Going back to first principles, the basic challenge I have is to
produce a perl script that can run on either Windows or Unix to
collect information from WMI on various remote Windows systems,
and works with free software.

(It is very easy for a perl script running on just Windows to read
and write WMI data, because it can use Win32::OLE. But that doesn't
address the requirement for it to run on Unix.)

As I'm not too confident about adapting code at run-time based on the
OS, I was trying to find some common access method that would work
equally on both Windows and Unix, and ODBC seemed to fit the bill.

To answer your question, the open-source unixODBC Project provides
ODBC on Unix [see http://www.unixodbc.com/ ], and the WBEM/WMI
ODBC Adapter on Windows provides the local ODBC interface to
WMI itself.


However, so far I haven't even been able to display WMI objects in
Microsoft Access (via the WMI ODBC Adapter). It just shows up any
WMI 'table' (set of WMI class instances) I define as empty, as if
it is displaying just the class definition and no instances (each
of which would be a record if it appeared).

So for this and other reasons (including that WMI ODBC is read-only,
and treats all integers as signed!) I am now thoroughly ticked off
and disillusioned with the ODBC route.


I am now looking at using RPC (Remote Procedure Call) to call
directly into the WMI Scripting Library DLL, wbemdisp.dll,
although in view of its likely interminable complexity this
is definitely the Doomsday option!

So before getting into that, I'm very much hoping someone, or
myself, can come up with a simpler 'magic bullet'. (I've also
been investigating "OLE DB" and "ADO", although with no high
hopes of being able to use or access these from Unix.)

All in all it seems a diabolical problem, but well worth the
effort if a practical solution can be found.

A sound solution must also minimize, preferably to zero, the
installation requirements on the target systems. For example,
I wouldn't be happy with a bodge solution that requires
telnetting to each target windows system and running
the Microsoft WMI SDK 'wbemdump' command, e.g.:

  wbemdump /Q root\cimv2 WQL "select Manufacturer from Win32_SystemEnclosure


Anyway, sorry to ramble on. But that is the problem


Cheers

John R Ramsden ([EMAIL PROTECTED])  com instead of cam


-----Original Message-----
From: Wayne Simmons [mailto:[EMAIL PROTECTED]
Sent: 13 May 2004 15:40
To: John_Ramsden
Subject: RE: Retrieving WMI object data via WMI/WBEM ODBC Adapter


how did you get ODBC to run on unix? I'm supposed to figure that out, any
help you could give  would be greatly appreciated. I'm sorry I can't help
you with your WMI problem I haven't ever used it.

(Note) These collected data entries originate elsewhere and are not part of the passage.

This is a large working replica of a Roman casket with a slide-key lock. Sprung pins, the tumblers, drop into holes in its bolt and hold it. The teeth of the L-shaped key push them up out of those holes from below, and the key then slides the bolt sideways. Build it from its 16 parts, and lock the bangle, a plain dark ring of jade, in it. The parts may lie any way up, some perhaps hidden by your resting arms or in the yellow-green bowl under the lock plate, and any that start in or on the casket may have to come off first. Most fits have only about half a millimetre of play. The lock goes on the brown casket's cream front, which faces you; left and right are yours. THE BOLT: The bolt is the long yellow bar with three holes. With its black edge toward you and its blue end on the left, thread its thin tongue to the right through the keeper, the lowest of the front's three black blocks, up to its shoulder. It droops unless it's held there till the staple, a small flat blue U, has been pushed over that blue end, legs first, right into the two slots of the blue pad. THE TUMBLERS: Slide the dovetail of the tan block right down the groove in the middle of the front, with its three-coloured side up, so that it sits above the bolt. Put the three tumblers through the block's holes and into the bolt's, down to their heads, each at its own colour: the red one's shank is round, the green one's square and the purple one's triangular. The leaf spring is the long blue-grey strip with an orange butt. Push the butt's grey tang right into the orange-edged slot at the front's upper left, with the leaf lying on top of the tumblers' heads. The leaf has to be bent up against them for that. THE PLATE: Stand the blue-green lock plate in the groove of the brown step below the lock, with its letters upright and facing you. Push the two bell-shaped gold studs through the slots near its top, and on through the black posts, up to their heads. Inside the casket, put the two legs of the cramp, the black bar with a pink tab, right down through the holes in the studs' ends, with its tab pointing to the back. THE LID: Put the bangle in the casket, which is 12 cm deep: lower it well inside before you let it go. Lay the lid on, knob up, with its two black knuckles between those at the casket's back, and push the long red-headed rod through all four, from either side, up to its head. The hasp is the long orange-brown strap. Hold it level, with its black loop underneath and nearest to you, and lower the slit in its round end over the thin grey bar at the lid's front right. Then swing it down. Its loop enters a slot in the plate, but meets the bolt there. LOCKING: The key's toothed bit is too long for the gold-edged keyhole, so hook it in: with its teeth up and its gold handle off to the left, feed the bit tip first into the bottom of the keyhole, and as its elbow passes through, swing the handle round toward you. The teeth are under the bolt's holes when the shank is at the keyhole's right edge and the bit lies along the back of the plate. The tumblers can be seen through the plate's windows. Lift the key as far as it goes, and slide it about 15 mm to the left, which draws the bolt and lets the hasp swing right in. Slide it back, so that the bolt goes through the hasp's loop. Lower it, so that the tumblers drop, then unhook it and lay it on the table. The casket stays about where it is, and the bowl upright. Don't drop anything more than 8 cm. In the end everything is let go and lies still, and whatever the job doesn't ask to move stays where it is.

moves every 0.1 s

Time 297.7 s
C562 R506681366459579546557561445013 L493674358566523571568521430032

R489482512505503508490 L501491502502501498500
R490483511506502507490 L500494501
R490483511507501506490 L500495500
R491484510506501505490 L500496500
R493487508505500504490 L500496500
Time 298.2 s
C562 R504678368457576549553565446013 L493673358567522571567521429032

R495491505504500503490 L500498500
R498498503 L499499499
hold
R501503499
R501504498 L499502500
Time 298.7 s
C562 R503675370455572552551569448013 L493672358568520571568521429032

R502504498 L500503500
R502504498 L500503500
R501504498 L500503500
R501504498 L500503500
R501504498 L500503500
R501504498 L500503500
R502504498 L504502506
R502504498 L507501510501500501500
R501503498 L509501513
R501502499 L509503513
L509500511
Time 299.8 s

However, I might suggest you step into the ODBC module and perhaps see what
it's doing to cause the error... 

-Wayne Simmons

> -----Original Message-----
> From: John_Ramsden [mailto:[EMAIL PROTECTED]
> Sent: Thursday, May 13, 2004 7:15 AM
> To: [EMAIL PROTECTED]; Perl-Win32-
> [EMAIL PROTECTED]
> Subject: Retrieving WMI object data via WMI/WBEM ODBC Adapter
> 
> 
> This is driving me nuts! Is there anyone on the entire planet
> who has ever actually used Microsoft's WMI ODBC Adapter,
> via perl or otherwise ?!
> 
> I am trying to write a perl script to read WMI class instances
> via ODBC, in the hope of producing an OS-independent script [*]
> that can be run from either Windows or Unix, and ODBC seemed
> to be the simplest way to go (although Microsoft's WMI ODBC
> Adapter has various limitations, including being read-only).